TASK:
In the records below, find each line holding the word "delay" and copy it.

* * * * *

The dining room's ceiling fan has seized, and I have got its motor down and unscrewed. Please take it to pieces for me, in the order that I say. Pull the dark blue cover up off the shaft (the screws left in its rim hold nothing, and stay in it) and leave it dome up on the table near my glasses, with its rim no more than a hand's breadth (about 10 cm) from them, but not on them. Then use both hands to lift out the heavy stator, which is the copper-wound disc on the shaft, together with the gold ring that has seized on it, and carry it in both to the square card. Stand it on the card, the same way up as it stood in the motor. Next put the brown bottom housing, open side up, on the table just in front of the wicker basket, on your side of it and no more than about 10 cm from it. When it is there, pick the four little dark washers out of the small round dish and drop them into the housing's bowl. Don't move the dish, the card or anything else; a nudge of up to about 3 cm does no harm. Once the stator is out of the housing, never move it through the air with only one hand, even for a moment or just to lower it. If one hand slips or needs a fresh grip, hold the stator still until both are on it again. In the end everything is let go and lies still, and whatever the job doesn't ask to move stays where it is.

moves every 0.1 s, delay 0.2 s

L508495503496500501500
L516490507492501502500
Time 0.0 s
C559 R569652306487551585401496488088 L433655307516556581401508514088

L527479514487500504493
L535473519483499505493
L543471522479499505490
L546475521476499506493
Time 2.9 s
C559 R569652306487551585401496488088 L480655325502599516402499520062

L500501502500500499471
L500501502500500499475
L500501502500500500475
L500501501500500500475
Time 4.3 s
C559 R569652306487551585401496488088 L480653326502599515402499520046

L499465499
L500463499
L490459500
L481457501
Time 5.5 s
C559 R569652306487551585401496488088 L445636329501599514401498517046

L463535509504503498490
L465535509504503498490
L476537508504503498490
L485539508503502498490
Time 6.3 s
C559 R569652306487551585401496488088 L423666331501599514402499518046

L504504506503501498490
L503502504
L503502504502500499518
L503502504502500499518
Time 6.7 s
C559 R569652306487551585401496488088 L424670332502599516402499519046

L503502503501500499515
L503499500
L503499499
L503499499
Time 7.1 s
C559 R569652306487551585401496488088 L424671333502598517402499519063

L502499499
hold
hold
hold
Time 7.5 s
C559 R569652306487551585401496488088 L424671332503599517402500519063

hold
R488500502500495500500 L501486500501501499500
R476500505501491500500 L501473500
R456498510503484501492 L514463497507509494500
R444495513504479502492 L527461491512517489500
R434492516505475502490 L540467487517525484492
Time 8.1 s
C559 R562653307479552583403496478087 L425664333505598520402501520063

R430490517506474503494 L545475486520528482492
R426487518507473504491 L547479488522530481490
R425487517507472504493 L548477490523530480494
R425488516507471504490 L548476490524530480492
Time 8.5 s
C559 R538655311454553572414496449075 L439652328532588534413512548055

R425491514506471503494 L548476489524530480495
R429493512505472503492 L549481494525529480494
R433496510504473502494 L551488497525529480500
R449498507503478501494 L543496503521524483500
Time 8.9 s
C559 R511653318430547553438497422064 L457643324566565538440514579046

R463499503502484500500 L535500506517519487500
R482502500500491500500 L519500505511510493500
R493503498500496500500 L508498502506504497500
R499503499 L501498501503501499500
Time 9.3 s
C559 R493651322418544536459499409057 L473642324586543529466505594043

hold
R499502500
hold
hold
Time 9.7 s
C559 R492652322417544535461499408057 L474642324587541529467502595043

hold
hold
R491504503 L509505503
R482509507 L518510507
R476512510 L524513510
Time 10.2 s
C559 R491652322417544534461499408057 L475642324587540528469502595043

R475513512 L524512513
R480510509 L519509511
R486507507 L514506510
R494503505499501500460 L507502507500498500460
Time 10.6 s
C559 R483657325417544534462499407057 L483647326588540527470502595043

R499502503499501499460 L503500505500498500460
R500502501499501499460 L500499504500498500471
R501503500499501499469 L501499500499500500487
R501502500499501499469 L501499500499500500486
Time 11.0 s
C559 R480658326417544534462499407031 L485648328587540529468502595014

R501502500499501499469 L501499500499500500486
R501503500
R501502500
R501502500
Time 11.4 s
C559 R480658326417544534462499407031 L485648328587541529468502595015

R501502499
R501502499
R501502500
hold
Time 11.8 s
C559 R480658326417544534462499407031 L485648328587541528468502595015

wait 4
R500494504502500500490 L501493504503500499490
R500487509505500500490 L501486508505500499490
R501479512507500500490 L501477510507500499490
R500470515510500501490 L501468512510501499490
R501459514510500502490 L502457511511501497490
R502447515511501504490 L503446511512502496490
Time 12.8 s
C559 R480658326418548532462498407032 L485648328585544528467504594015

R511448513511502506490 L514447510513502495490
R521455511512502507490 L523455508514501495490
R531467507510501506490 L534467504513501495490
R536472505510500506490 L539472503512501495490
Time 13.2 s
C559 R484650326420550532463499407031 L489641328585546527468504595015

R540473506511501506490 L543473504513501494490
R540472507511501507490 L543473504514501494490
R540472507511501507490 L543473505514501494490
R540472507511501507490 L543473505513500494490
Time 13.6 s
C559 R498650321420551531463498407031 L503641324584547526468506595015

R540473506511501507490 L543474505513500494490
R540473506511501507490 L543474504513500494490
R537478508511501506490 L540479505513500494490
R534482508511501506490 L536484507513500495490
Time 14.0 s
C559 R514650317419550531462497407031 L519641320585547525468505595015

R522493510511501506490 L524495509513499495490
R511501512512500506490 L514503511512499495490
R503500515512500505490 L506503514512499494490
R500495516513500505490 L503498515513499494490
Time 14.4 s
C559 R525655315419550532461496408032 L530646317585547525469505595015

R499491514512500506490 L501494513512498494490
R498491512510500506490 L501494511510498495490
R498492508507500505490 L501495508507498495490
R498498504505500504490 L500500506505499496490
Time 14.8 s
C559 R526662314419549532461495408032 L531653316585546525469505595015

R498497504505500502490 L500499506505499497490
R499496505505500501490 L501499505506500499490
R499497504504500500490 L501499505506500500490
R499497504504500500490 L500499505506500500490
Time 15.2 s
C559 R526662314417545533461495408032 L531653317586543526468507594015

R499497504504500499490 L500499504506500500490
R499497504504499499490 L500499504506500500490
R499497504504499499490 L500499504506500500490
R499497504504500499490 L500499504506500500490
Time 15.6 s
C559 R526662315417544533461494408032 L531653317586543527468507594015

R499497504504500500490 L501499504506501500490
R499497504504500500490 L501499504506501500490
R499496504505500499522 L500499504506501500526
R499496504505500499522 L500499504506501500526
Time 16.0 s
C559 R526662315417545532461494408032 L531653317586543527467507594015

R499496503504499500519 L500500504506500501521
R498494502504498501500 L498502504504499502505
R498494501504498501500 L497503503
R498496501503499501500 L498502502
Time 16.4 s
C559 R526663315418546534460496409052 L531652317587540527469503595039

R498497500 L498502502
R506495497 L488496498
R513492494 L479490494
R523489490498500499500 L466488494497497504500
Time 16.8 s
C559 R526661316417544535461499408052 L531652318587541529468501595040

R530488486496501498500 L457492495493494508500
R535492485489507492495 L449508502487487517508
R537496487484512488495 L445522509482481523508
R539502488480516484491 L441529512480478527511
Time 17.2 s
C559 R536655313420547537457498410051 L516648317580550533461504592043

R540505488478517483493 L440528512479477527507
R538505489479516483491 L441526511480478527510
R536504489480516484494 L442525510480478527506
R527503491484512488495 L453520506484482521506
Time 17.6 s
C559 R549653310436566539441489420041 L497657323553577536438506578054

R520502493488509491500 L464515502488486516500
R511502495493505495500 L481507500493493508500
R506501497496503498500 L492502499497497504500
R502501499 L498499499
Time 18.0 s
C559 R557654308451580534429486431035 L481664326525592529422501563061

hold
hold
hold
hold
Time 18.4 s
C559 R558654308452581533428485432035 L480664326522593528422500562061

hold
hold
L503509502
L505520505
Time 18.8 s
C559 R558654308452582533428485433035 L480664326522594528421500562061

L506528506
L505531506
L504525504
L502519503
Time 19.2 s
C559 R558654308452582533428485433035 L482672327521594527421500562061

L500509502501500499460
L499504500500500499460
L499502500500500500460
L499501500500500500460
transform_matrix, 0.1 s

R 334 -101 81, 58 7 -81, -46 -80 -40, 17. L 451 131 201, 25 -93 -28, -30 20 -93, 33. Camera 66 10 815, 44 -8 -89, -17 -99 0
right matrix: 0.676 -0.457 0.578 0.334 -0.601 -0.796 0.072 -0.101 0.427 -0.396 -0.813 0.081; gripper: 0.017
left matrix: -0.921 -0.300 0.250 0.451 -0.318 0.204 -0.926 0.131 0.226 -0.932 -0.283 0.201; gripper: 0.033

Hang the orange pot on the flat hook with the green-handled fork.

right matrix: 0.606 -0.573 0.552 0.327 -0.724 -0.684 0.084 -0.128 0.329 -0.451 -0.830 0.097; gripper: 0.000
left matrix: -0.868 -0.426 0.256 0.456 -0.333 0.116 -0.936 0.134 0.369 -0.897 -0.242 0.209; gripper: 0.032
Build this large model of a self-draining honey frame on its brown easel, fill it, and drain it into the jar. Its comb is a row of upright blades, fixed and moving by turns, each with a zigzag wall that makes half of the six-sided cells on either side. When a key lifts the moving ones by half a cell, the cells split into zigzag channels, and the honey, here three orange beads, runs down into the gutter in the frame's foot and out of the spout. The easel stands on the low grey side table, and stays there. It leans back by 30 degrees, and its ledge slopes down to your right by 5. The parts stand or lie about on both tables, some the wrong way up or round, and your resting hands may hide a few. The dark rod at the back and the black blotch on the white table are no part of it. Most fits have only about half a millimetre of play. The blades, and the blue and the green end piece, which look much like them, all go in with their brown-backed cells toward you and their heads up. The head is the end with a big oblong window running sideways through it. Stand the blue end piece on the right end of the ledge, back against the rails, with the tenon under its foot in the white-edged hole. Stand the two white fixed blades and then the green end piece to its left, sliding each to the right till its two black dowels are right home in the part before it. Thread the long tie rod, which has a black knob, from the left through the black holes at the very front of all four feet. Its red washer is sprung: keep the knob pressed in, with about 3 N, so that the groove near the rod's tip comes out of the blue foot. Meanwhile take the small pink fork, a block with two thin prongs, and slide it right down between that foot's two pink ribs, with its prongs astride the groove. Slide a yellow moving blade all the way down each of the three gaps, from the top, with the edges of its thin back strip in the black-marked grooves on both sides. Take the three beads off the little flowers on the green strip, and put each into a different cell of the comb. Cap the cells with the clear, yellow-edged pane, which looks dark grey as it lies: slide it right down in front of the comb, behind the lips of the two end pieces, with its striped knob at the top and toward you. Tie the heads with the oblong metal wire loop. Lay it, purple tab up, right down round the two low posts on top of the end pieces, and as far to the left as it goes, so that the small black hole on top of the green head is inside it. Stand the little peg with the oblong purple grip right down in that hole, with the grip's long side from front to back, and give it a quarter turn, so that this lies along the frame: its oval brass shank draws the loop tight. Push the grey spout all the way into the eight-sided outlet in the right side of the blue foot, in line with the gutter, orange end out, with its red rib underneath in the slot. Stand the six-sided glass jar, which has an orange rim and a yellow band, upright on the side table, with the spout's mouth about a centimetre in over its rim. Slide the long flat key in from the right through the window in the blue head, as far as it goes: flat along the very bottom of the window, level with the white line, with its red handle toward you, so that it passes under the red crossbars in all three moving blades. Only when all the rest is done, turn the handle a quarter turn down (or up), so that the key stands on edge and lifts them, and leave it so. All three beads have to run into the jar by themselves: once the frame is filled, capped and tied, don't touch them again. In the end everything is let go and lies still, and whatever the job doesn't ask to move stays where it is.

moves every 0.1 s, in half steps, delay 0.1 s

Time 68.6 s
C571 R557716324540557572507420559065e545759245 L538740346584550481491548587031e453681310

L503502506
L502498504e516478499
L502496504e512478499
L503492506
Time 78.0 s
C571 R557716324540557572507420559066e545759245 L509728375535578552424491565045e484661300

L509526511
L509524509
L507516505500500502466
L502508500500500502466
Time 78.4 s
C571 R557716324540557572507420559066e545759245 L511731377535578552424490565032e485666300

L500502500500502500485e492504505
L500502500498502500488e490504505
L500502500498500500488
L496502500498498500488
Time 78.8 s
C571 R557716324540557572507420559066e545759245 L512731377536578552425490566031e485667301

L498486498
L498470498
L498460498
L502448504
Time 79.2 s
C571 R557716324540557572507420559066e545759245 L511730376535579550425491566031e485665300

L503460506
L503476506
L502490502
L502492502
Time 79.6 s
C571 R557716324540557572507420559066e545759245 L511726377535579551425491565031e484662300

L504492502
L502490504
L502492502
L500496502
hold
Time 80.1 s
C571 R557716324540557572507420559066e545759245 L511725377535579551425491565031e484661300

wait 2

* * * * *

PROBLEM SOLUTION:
moves every 0.1 s, delay 0.2 s
moves every 0.1 s, in half steps, delay 0.1 s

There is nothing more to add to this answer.